- Overall return for private equity is 17.77 pct
- Venture capital returns 26.52 pct
- Buyouts produces 8.78 pct return
The San Francisco Employees’ Retirement System’s private equity portfolio netted a 17.77 percent return for the fiscal year ending on June 30, surpassing its benchmark by 5 percentage points, according to an annual investment report released on October 14.
The private equity portfolio provided a much-needed bright spot for the $20.3 billion pension system, which returned just 3.96 percent overall in fiscal 2015.
The retirement system’s $1.05 billion portfolio of venture capital holdings, which accounts for 43.7 percent of its private equity portfolio, led the way for the rest of the asset class. Venture capital generated 26.52 percent for San Francisco last year net of fees.

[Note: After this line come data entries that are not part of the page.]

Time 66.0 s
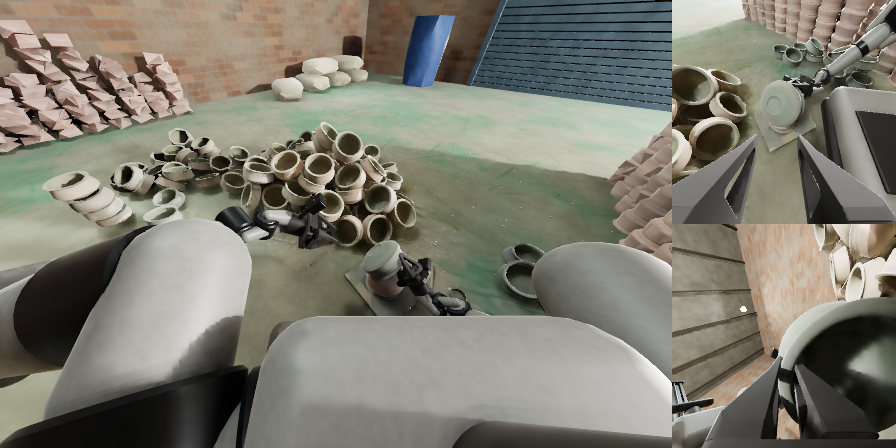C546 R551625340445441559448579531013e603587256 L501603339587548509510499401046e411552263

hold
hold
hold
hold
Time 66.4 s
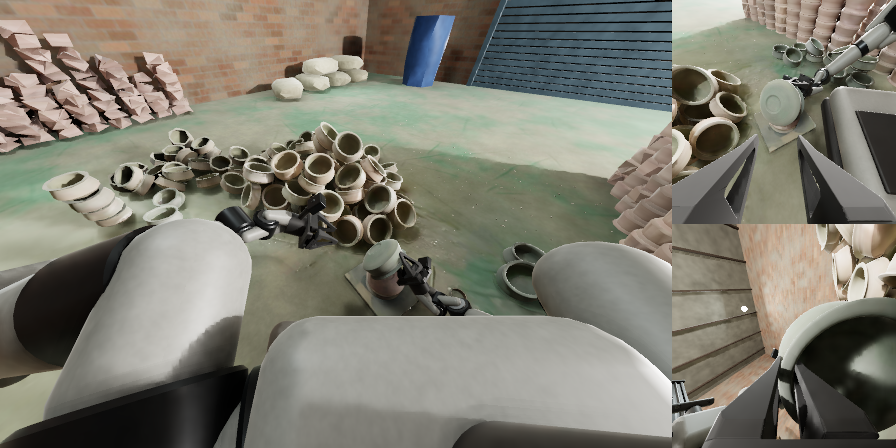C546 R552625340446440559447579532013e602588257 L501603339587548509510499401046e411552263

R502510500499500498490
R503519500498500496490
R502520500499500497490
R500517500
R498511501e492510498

While returns in its early and late stage portfolios remained relatively modest, its $359.8 million balanced venture capital portfolio netted 58.58 percent, according to the report.

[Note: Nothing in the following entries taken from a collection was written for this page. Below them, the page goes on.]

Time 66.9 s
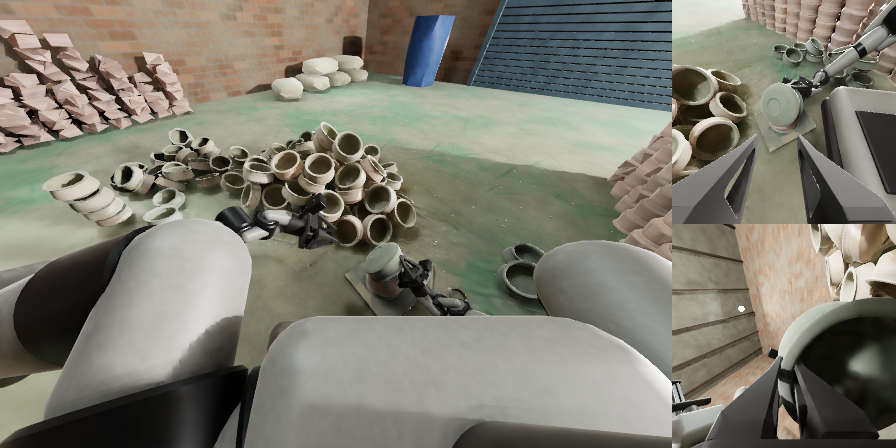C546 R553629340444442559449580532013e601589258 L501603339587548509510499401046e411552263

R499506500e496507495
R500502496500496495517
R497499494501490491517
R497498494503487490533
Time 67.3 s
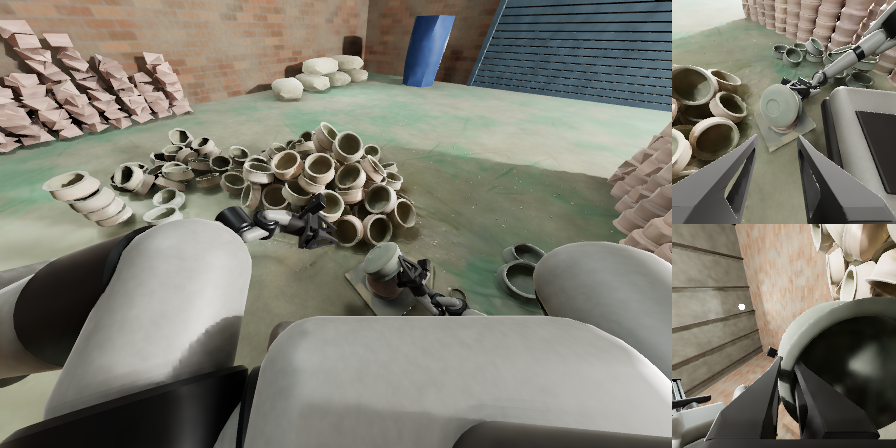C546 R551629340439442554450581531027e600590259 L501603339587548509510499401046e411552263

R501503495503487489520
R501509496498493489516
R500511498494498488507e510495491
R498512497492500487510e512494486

Returns generated by the pension’s $1.03 billion portfolio of buyout funds were considerably weaker than those in venture capital, netting 8.78 percent on the year.
The 10-year annualized return generated by the buyouts portfolio outperformed San Francisco’s venture capital holdings by a little more than a full percentage point however, with buyouts netting 14.6 percent compared to venture capital’s 13.59 percent.
San Francisco also maintains a small portfolio ($313.7 million) of special situations assets, which includes investments in distressed, subordinated debt/mezzanine, secondary, energy, and other niche funds. The special situations portfolio netted 22.05 percent during the last fiscal year and produced a 10-year annualized return of 20.06 percent.
San Francisco remains well under its 16 percent allocation target to private equity. The pension had 11.8 percent of its assets in the asset class as of June 30, according to the investment report. The pension values its portfolio at $2.4 billion.